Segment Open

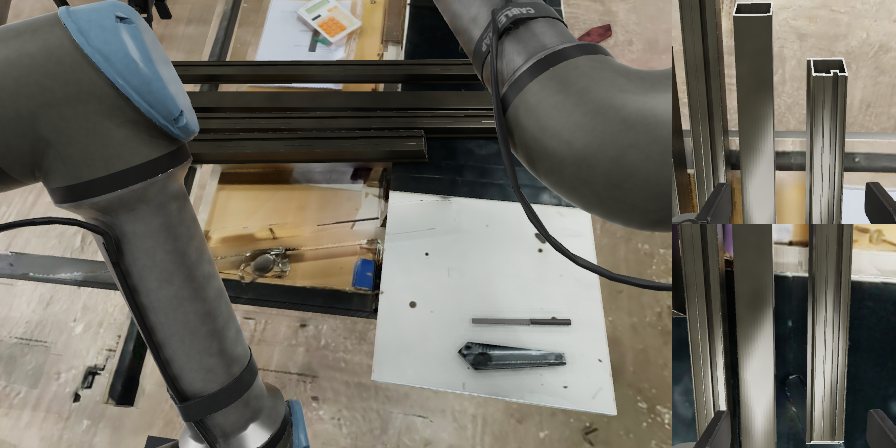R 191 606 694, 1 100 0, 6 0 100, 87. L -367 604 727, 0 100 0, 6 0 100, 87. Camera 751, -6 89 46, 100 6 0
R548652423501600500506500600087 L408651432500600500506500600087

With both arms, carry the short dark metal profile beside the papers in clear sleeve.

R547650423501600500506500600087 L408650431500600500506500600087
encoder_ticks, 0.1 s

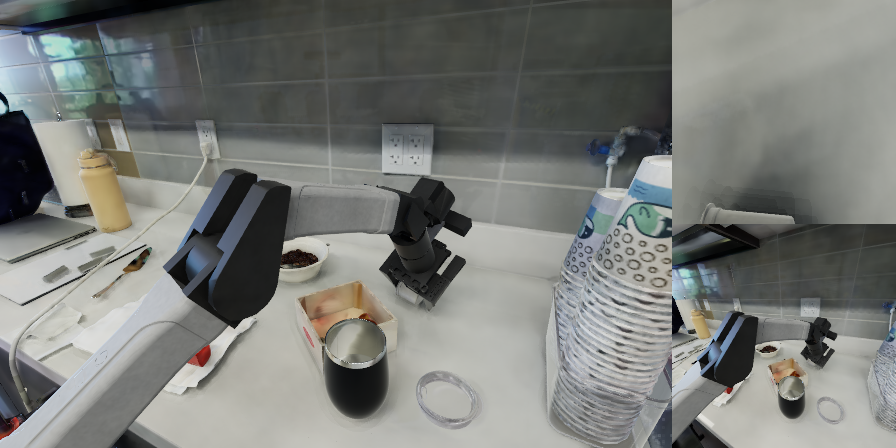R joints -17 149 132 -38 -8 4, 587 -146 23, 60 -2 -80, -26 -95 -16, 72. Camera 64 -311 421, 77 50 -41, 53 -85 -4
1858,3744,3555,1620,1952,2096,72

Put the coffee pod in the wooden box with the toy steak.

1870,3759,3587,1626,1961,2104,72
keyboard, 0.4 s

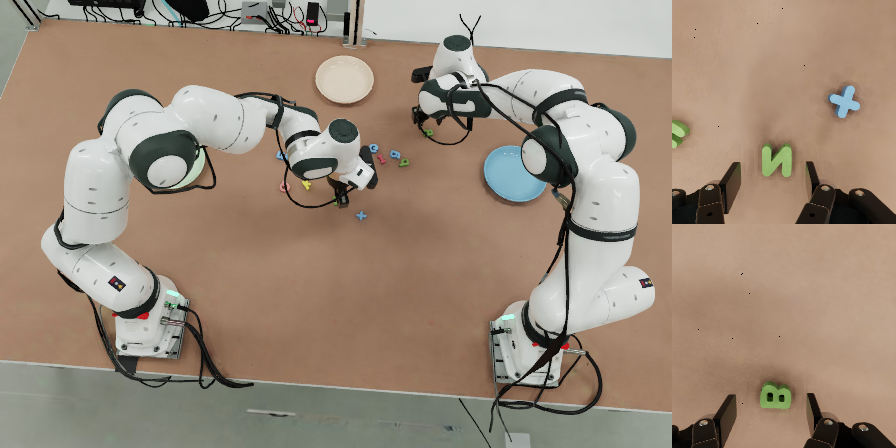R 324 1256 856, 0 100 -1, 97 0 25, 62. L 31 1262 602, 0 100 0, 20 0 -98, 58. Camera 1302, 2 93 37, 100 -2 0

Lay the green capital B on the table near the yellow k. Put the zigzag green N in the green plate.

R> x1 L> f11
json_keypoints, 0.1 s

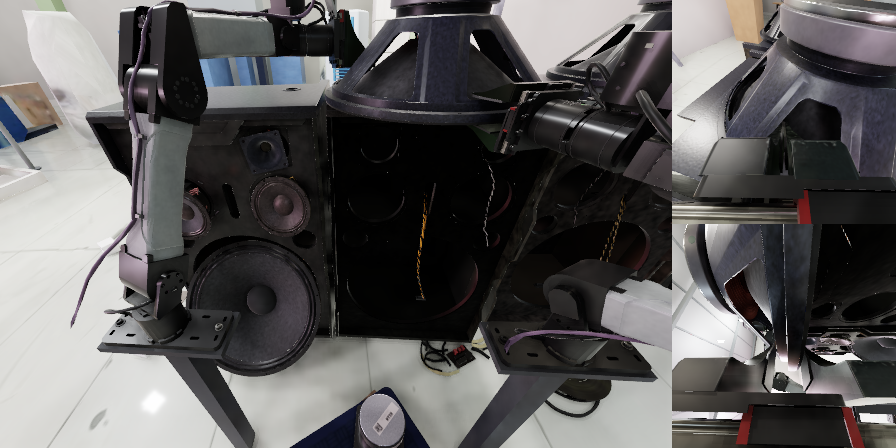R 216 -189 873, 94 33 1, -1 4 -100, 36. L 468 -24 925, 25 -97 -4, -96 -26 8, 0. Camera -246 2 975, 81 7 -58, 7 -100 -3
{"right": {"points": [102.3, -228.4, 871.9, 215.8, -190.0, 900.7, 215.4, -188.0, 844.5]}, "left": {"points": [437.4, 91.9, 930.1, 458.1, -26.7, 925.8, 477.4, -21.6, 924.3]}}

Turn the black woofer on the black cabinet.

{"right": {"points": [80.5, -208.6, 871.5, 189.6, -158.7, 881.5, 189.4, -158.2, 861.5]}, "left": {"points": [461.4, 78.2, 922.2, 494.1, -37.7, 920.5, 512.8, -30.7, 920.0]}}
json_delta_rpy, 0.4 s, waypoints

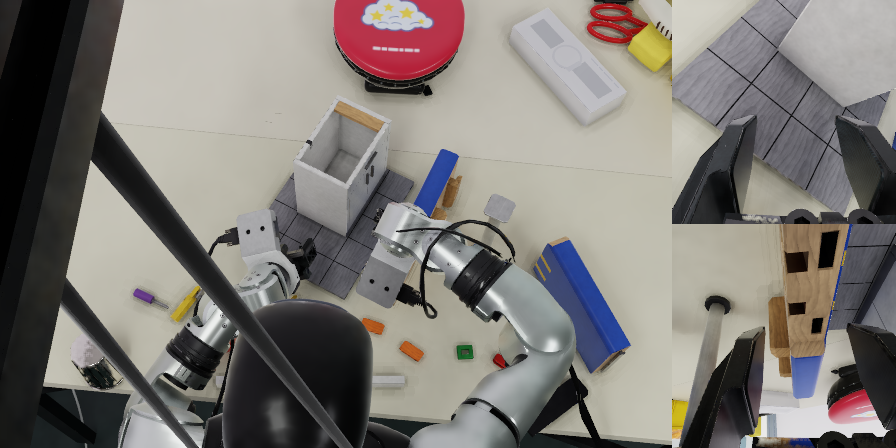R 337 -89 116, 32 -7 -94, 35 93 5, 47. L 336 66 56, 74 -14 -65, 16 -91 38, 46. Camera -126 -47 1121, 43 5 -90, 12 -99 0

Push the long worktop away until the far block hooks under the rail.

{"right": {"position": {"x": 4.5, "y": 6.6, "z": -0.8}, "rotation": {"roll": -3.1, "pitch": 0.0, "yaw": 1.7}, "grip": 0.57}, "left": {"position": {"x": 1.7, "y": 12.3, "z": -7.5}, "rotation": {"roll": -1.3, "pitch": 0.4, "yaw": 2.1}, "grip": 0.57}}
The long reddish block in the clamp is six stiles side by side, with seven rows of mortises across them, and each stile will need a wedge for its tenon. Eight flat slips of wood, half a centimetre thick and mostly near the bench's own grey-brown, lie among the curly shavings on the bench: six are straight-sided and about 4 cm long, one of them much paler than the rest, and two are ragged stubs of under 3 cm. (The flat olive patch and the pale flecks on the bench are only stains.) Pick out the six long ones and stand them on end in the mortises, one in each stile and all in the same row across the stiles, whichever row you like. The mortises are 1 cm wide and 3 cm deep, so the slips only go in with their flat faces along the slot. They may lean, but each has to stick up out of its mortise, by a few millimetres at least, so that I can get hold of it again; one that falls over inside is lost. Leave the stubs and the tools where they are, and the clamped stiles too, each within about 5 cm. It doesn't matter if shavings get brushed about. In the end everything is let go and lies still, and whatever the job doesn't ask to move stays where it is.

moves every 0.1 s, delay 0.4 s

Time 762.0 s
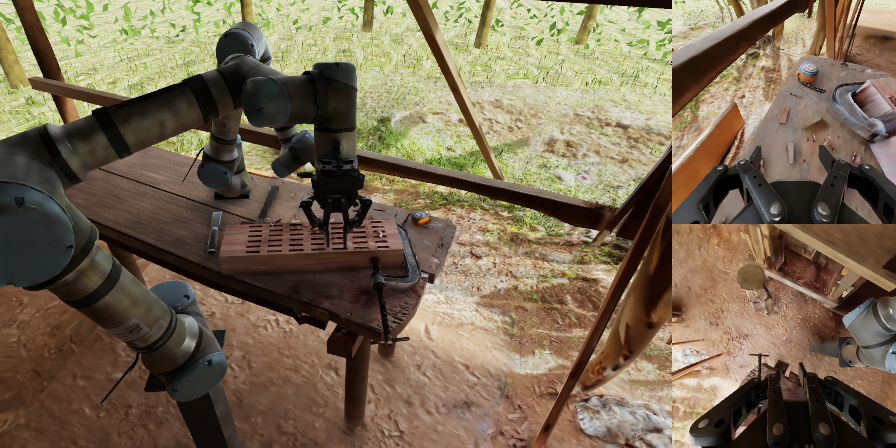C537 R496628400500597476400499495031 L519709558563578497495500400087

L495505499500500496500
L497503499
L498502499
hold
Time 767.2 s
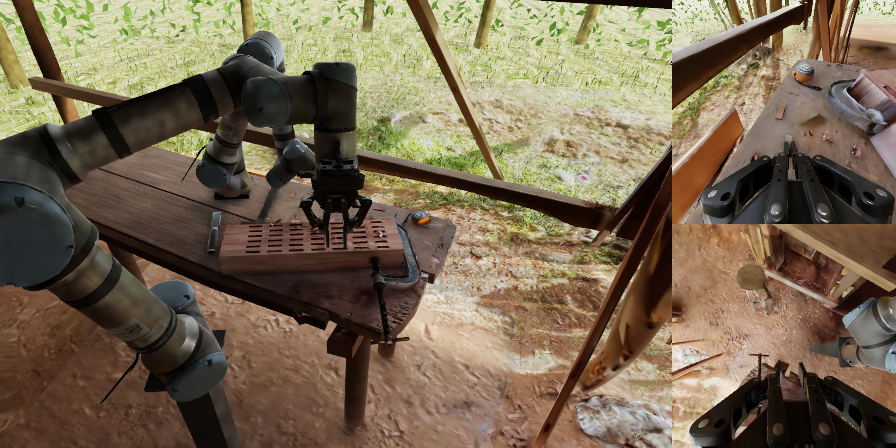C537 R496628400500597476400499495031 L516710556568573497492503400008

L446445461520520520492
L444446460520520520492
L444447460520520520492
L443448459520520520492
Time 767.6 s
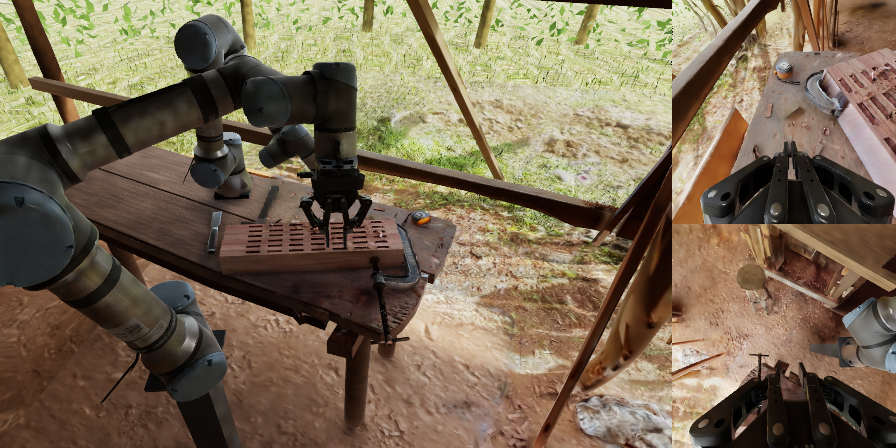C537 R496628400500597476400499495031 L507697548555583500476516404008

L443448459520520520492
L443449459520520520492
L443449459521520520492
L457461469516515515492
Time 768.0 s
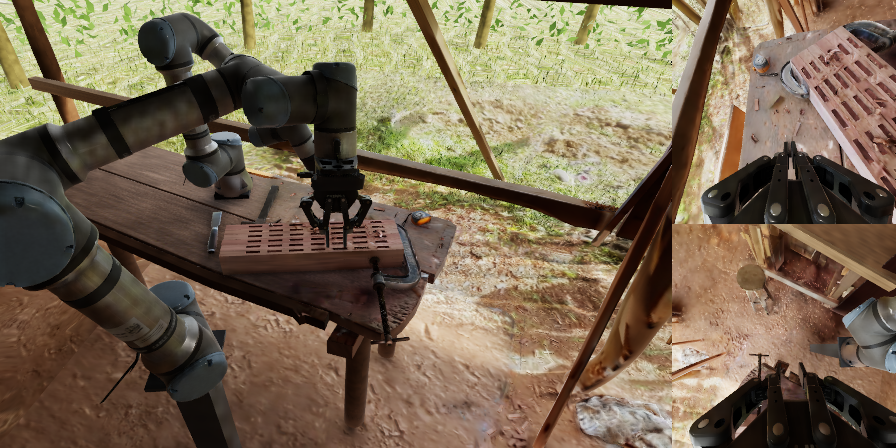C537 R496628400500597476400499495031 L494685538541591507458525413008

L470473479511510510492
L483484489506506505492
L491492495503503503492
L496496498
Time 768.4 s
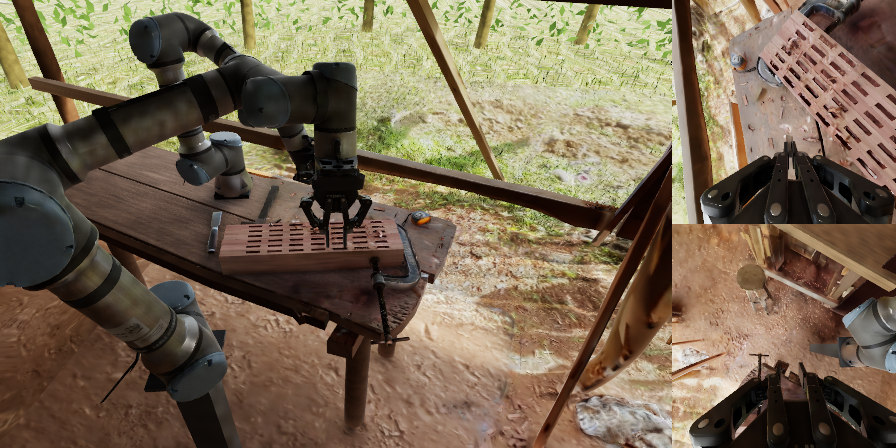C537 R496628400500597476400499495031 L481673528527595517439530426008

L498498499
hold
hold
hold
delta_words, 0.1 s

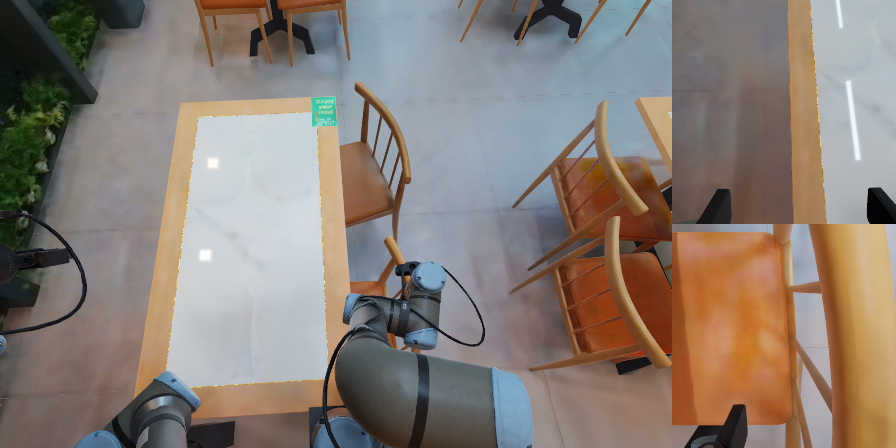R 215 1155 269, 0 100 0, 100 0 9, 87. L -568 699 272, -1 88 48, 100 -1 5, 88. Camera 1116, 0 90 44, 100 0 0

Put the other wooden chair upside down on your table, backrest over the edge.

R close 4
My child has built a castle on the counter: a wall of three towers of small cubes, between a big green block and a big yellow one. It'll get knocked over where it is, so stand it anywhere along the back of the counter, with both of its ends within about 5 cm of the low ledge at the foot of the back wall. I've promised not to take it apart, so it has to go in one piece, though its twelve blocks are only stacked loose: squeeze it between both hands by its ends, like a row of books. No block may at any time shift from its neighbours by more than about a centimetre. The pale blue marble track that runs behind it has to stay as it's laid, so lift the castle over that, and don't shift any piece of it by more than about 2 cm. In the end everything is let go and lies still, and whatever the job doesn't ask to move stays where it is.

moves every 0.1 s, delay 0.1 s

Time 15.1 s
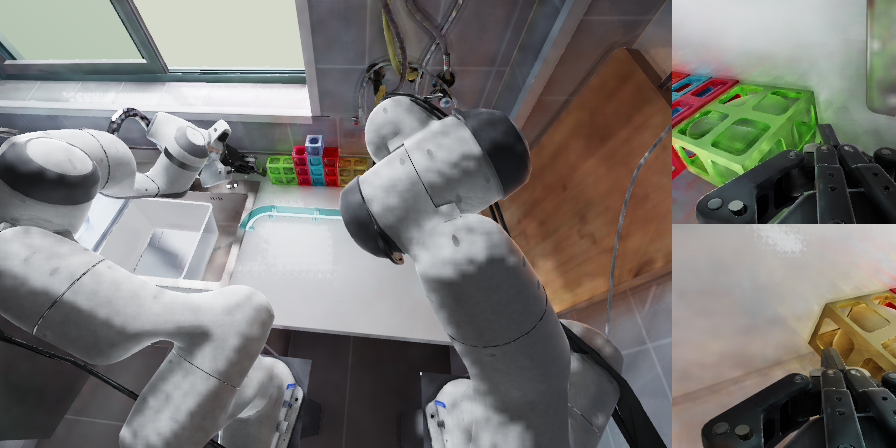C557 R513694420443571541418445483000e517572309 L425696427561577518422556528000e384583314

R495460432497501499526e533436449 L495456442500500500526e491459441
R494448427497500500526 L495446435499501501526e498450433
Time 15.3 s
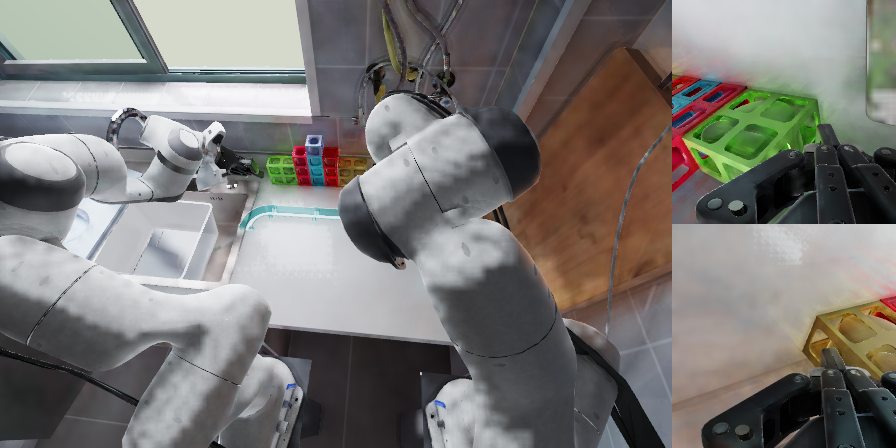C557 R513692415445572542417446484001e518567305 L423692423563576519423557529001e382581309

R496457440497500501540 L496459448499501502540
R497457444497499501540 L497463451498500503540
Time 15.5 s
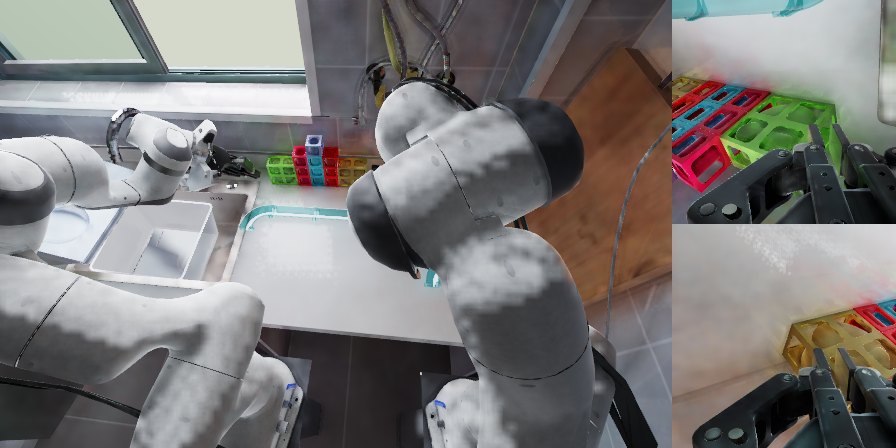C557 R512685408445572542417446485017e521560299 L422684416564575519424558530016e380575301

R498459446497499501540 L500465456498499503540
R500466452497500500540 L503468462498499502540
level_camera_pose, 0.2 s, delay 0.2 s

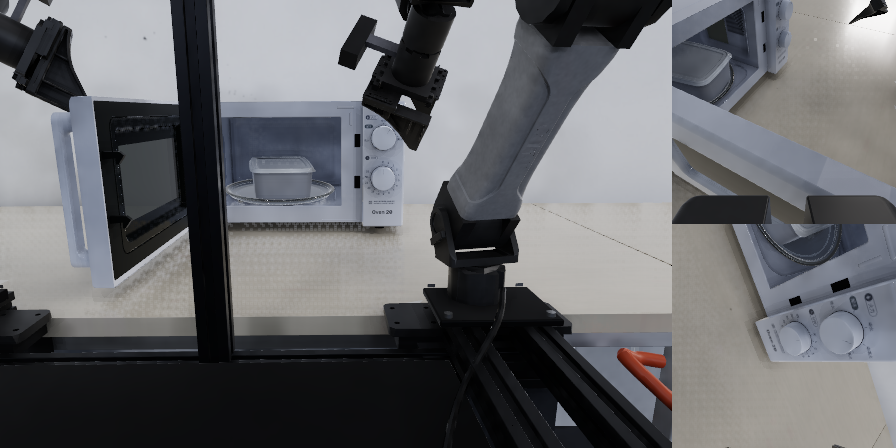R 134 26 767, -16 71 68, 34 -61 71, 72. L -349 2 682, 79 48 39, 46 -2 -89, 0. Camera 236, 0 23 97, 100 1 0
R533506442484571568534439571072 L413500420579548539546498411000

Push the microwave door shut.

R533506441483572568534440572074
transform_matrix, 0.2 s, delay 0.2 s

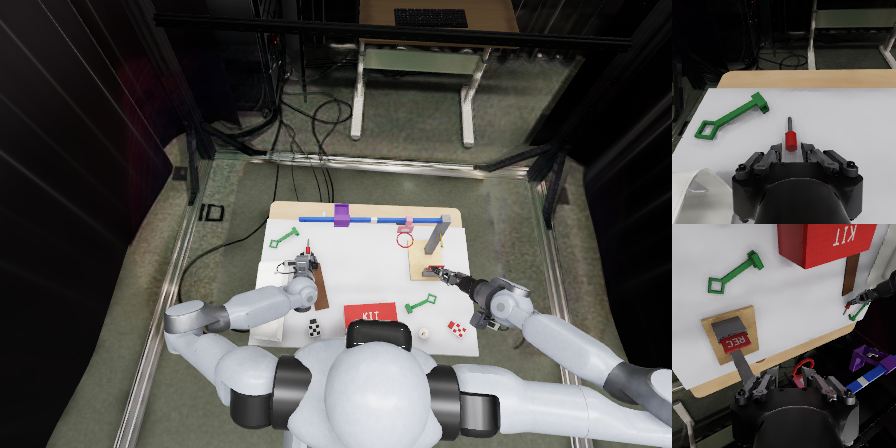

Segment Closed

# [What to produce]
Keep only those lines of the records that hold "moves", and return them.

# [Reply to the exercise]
moves every 0.1 s, delay 0.4 s
moves every 0.1 s, delay 0.1 s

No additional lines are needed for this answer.